Mohon tunggu...
Cahyadi Takariawan
Cahyadi Takariawan Mohon Tunggu... Konsultan - Penulis Buku, Konsultan Pernikahan dan Keluarga, Trainer

Penulis Buku Serial "Wonderful Family", Peraih Penghargaan "Kompasianer Favorit 2014"; Peraih Pin Emas Pegiat Ketahanan Keluarga 2019" dari Gubernur DIY Sri Sultan HB X, Konsultan Keluarga di Jogja Family Center" (JFC). Instagram @cahyadi_takariawan. Fanspage : https://www.facebook.com/cahyadi.takariawan/

Selanjutnya

Tutup

Healthy Pilihan

Merdeka dari Kesepian

16 Agustus 2024   22:41 Diperbarui: 16 Agustus 2024   22:46 1615
+
Laporkan Konten
Laporkan Akun
Kompasiana adalah platform blog. Konten ini menjadi tanggung jawab bloger dan tidak mewakili pandangan redaksi Kompas.
Lihat foto
https://institutfilsafatpancasila.org/

Sungguh saya menangis membaca goresan tangan terakhir dokter cantik itu. Air hangat meleleh membasahi mata dan pipi saya. Deras sekali.

Kalimat demi kalimat dalam goresan tangan ini. Ada misteri dan pertanyaan sangat panjang. Menggelayut terus menerus tak terjawabkan.

Sudah sebegitu panjang ia mengajukan pertanyaan.

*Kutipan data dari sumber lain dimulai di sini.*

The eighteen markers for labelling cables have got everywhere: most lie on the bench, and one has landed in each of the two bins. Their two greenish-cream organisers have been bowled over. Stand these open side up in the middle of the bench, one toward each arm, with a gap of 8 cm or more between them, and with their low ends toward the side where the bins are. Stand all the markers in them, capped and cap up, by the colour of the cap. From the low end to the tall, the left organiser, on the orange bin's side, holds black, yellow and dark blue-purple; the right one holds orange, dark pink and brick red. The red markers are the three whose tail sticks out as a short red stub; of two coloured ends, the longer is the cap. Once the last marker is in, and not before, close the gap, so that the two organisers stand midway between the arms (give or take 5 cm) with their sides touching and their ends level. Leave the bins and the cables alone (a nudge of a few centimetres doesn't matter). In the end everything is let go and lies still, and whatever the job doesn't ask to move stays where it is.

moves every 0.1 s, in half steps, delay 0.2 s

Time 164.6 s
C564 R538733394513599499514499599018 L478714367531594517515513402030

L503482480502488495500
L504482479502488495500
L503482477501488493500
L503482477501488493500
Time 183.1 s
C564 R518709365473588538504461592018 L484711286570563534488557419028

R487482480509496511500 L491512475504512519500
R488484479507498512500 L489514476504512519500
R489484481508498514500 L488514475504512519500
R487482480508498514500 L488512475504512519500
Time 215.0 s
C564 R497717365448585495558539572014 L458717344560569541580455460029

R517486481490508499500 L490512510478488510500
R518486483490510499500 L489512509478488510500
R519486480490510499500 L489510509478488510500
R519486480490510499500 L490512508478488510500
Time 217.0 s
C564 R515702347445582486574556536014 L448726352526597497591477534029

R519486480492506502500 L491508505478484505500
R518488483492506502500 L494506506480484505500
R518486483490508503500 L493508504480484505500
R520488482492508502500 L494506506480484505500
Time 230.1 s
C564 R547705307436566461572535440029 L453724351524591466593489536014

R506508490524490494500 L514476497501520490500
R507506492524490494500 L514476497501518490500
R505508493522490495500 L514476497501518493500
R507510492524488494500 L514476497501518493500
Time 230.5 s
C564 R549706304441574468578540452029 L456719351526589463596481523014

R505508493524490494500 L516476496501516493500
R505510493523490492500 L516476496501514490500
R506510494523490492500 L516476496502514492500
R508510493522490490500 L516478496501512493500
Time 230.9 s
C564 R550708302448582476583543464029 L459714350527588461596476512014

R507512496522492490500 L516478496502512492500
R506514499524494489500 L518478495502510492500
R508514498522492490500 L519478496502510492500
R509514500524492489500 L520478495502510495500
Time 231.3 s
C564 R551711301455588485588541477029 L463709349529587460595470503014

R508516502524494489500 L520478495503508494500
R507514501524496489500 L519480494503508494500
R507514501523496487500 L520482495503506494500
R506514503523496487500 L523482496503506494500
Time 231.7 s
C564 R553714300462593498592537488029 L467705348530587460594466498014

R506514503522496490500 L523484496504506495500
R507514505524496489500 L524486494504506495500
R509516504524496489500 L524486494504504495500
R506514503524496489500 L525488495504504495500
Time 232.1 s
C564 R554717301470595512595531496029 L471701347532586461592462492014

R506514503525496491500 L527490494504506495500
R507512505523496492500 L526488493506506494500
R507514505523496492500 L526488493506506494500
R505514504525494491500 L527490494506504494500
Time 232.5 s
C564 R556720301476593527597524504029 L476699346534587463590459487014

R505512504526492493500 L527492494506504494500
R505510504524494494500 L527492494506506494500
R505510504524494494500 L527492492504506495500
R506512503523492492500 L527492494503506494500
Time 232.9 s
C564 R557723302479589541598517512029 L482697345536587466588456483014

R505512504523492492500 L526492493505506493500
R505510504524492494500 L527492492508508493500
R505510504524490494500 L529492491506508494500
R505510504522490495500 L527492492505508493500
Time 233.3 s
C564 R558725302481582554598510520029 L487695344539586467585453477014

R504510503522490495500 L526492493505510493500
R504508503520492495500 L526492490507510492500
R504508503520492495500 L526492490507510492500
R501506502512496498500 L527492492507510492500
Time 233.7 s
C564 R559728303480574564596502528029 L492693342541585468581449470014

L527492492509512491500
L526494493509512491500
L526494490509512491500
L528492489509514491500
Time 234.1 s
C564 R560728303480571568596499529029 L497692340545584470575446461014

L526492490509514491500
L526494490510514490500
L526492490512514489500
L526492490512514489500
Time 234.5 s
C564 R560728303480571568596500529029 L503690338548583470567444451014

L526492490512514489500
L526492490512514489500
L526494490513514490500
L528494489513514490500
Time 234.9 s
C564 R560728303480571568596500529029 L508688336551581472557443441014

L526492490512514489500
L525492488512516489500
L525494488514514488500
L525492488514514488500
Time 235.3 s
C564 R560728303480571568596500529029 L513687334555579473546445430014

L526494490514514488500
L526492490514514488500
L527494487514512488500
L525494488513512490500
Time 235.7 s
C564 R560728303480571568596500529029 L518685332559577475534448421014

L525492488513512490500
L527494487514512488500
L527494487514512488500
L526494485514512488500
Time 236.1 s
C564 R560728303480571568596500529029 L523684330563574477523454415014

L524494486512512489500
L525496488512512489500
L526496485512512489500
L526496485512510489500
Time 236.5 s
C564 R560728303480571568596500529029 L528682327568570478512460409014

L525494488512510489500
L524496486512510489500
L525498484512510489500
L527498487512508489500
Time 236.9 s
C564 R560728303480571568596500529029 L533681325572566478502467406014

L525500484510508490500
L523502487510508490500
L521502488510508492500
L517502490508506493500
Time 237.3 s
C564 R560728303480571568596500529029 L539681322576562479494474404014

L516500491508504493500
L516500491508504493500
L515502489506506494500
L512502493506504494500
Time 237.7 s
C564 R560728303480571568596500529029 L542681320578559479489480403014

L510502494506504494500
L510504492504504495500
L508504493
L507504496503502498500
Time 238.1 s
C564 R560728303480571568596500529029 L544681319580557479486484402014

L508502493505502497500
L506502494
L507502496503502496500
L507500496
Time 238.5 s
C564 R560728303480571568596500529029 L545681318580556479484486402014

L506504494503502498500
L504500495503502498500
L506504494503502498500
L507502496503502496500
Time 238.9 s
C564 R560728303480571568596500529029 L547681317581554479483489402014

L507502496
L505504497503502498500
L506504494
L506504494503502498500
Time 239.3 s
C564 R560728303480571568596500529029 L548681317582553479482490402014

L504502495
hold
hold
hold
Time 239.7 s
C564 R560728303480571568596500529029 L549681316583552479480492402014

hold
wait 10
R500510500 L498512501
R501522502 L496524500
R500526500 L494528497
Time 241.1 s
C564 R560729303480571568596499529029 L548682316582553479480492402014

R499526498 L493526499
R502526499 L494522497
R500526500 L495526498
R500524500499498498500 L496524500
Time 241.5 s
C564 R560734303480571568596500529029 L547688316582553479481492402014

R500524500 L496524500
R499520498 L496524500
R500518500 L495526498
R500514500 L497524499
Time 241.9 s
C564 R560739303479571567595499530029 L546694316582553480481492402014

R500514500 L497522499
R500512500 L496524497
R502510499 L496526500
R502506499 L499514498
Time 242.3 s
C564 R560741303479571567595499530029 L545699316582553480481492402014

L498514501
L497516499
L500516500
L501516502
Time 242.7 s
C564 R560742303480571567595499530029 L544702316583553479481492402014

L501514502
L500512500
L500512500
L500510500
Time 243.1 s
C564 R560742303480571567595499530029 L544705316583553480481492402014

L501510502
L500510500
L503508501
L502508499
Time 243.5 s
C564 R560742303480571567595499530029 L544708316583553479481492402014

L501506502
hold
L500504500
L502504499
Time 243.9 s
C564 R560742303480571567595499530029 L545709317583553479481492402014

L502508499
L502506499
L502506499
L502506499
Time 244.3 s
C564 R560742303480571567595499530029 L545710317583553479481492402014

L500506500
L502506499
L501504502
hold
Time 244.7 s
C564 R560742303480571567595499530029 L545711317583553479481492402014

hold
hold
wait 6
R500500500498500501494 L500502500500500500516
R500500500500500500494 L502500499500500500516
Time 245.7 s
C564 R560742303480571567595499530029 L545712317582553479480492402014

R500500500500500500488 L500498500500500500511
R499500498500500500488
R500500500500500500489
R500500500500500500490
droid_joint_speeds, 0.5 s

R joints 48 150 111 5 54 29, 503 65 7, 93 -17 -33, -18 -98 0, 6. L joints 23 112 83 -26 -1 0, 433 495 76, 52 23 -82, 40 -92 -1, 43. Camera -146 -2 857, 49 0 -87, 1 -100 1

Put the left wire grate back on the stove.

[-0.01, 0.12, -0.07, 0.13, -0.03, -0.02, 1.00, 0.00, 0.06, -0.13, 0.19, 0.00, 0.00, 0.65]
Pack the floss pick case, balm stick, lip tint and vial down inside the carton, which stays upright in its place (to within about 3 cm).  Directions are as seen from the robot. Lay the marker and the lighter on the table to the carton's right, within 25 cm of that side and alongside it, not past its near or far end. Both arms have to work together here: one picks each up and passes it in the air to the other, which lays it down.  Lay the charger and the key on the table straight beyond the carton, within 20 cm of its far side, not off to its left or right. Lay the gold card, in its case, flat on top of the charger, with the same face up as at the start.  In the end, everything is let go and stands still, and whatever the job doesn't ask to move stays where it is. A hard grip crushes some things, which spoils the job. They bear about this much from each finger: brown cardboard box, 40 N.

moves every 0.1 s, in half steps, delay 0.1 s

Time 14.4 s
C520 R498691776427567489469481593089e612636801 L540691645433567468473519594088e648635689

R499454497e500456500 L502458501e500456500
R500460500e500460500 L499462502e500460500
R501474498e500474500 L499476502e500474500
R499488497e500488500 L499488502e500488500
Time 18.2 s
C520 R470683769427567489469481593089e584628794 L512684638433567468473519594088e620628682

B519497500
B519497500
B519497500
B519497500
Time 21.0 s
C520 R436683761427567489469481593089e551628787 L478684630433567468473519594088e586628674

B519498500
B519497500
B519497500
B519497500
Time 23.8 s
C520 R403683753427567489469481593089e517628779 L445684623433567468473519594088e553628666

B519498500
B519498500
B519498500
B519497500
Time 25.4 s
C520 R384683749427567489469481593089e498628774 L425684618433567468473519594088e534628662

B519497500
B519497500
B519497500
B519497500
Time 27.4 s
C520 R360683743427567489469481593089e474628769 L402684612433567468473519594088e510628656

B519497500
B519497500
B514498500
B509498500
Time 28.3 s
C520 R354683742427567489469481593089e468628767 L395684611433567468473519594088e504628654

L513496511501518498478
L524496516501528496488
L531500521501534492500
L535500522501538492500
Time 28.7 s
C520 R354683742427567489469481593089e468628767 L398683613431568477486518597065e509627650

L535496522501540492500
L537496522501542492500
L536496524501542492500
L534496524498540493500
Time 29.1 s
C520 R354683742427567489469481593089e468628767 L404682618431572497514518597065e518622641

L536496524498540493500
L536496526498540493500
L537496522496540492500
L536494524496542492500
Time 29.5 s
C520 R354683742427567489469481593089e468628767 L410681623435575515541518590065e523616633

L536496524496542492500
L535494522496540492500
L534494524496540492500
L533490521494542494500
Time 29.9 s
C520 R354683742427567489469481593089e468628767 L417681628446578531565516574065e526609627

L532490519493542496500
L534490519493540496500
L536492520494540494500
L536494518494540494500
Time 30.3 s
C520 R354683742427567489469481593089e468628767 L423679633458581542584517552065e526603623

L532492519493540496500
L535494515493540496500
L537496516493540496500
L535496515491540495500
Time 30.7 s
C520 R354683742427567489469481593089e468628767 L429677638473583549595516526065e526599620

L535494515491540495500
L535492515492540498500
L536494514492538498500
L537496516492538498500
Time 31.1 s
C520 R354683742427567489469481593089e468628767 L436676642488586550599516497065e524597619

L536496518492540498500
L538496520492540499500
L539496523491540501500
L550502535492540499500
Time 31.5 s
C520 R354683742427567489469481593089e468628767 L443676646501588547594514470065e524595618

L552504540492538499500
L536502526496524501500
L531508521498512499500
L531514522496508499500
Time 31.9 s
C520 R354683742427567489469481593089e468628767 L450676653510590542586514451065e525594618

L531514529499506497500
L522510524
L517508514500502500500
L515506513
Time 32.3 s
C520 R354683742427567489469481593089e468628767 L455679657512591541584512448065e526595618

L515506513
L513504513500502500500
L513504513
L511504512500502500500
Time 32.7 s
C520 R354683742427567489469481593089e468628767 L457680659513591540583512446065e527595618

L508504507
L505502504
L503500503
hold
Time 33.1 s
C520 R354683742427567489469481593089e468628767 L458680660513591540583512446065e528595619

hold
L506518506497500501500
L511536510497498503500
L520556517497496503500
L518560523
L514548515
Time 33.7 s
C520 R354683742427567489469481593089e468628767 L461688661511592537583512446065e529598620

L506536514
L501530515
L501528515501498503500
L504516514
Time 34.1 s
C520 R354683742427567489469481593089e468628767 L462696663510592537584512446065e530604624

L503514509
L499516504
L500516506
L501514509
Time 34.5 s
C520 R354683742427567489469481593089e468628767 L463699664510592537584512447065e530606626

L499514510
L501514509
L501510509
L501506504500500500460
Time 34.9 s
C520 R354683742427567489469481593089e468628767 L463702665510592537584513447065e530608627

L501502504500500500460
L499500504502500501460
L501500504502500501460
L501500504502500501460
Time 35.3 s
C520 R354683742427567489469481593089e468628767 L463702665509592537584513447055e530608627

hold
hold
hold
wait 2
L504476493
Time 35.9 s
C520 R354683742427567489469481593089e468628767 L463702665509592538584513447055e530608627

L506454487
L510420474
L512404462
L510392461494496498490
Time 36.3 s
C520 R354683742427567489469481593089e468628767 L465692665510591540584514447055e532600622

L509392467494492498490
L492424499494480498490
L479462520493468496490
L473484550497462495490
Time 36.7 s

Berulang-ulang. Namun ia merasa tak mendapat jawaban. Maka ia beranikan diri mengetuk pintu itu. Ingin pulang.

"Tuhan, aku sakit. Aku mohon tempat, aku pulang" (1).

Sebuah kalimat yang menggambarkan rasa sakit tak tertahankan. Melengking, nyaring. Namun tak ada yang mendengar.

"Aku ingin berhenti. Sakit sekali, sungguh sakit" (1).

Setiap pulang dini hari, ia merasakan sakit tak tertahankan. Tak ada yang mengerti rasa sakitnya. Tak ada yang peduli.

Dan puncaknya adalah malam itu. Ya, sebuah malam di mana rasa sakit sudah tak mampu ia tahan. Ia berada pada titik di mana tak lagi mampu melihat celah.

"Aku merasakan sakit yang luar biasa malam ini. Aku tidak sanggup lagi meneruskan siklus ini" (1).

Ia sudah berjuang, semampu yang ia bisa. Namun ia selalu merasa sepi, sendiri. Tak ada yang mengerti. Tak ada yang menemani.

"Aku sendirian, aku berjuang sendiri. Tidak ada yang menolongku. Aku tidak ingin sesakit ini lebih lama lagi" (1).

Bagi orang lain, seperti tak masuk akal. Belajar di program dokter spesialis. Pasti kesannya keren, pinter, dan banyak teman. Nyatanya tidak. Ia merasa kesepian di tengah keramaian.

"Semoga Tuhan mengampuniku" (1).

Dan sungguh menyedihkan. Dokter muda ini akhirnya ditemukan meninggal dunia di kamar kosnya, Senin (12/8/2024) malam. Diduga ia melakukan bunuh diri dengan jalan menyuntikkan obat penenang secara berlebih (2).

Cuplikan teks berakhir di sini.